Médicos estagiários moçambicanos acampados e em greve por subsídio de 10 meses

Cerca de 125 estudantes finalistas de medicina, estagiários no Hospital Central da Beira, iniciaram hoje uma greve por tempo indeterminado, exigindo subsídios em atraso há dez meses, com parte do grupo acampada diante do Ministério da Saúde, em Maputo.

Lusa /

"Os estudantes de medicina no último ano têm direito à remuneração, que é 80% dos salários dos médicos. Então, em junho do ano passado celebrámos os contratos, e com a expetativa de até por aí em outubro começarmos a auferir os valores, só que até então ainda não tivemos nada", lamentou à Lusa Araújo Macuácua, um dos finalistas e integrante do grupo de cerca de vinte estudantes que desde a manhã de hoje se encontra acampado em frente à sede do ministério.

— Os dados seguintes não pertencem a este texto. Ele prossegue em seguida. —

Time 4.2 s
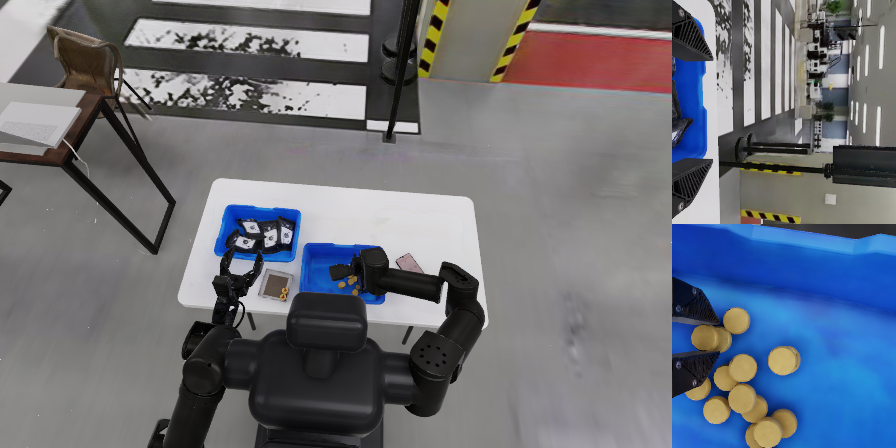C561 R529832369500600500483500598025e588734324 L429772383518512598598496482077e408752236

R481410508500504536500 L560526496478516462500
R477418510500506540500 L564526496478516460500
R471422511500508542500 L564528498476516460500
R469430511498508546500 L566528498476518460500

Acrescentou que desde o ano passado o grupo, em atividade no Hospital Central da Beira, o maior do centro do país, teve mais de 30 reuniões com o Governo moçambicano, entre encontros presenciais e virtuais, contudo, frisou, o executivo "sempre promete amanhã".

"Estamos já há 10 meses na província de Sofala sem nenhum tostão", lamentou, assinalando que o grupo só vai sair de frente do ministério e parar com a greve quando forem pagos os subsídios em dívida.

Macuácua acrescentou que a falta de medicamentos e de material médico-cirúrgico no hospital agrava a situação dos estagiários, obrigados muitas vezes a suportar do próprio bolso os custos básicos de trabalho clínico, realidade que, disse, penaliza sobretudo estudantes de famílias sem condições.

"O Governo não consegue trazer medicamento ou promete trazer medicamento e material médico-cirúrgico em 18 meses. Imagina, filho de camponês, como vai se virar? Porque nós temos de levar nosso material médico-cirúrgico para lá, o hospital não oferece nenhuma, só te dá o campo de estágio", explicou.

Segundo Macuácua, muitos estudantes em greve não conseguiram chegar a Maputo por absoluta falta de meios, tendo o grupo presente sido obrigado a vender pertences pessoais e a recorrer a agiotas para financiar a deslocação.

O finalista acrescentou ainda que apesar da extrema precariedade, o grupo decidiu permanecer em frente ao Ministério da Saúde, mesmo sem condições mínimas, dispondo apenas de duas esteiras para descansar e de pouca água para se manter. Disse ainda que os estudantes estão determinados a pernoitar no local quantos dias forem necessários, até receberem uma resposta favorável do Governo sobre o pagamento dos subsídios em atraso.

O setor da saúde enfrenta, há quatro anos, greves e paralisações convocadas pela Associação dos Profissionais de Saúde Unidos e Solidários de Moçambique (APSUSM), e o Sistema Nacional de Saúde moçambicano enfrentou também, nos últimos três anos, diversos momentos de pressão, provocados por greves de funcionários, convocadas pela Associação Médica de Moçambique (AMM) e exigindo melhorias das condições de trabalho.